Die Ausbildung erfolgt im Beamtenverhältnis auf Widerruf. Während des Vorbereitungsdienstes werden Anwärterbezüge gewährt.

Nach erfolgreich abgelegter Qualifikationsprüfung und bei Vorliegen der beamtenrechtlichen Voraussetzungen erfolgt die Übernahme als Obersekretärin bzw. als Obersekretär im Justizvollzugsdienst in Besoldungsgruppe A 7.

Abhängig von den dienstlichen Leistungen und den zur Verfügung stehenden Stellen sind Beförderungen möglich

  • zur Hauptsekretärin/Hauptsekretär i. JVD in Besoldungsgruppe A 8,
  • zur Amtsinspektorin/Amtsinspektor i. JVD in Besoldungsgruppe A 9,
  • zur Amtsinspektorin/Amtsinspektor i. JVD mit Zulage in Besoldungsgruppe A 9 mit Zulage.

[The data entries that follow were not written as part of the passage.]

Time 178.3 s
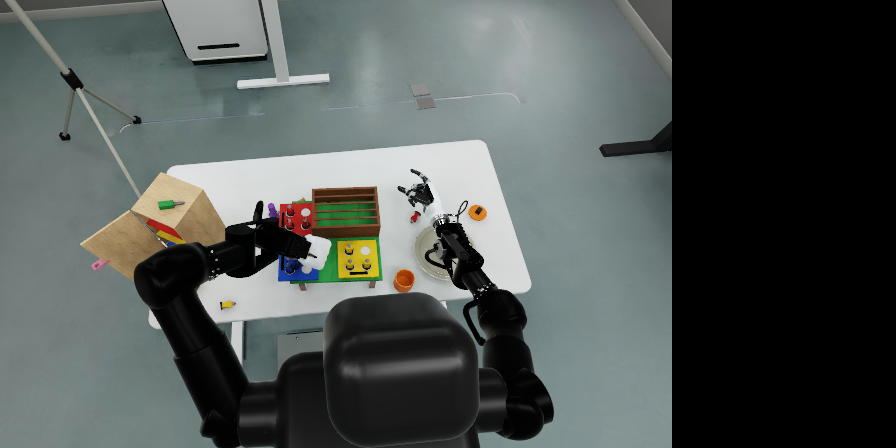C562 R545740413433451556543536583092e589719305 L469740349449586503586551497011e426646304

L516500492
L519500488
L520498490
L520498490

Besonders befähigte Beamte auf herausragenden, verantwortungsvollen
Dienstposten können zum Aufstieg in die 3. Qualifikationsebene (früher:
Laufbahn des gehobenen allgemeinen Vollzugsdienstes) zugelassen und bis
zur Amtfrau bzw. zum Amtmann (Besoldungsgruppe A 11) befördert werden.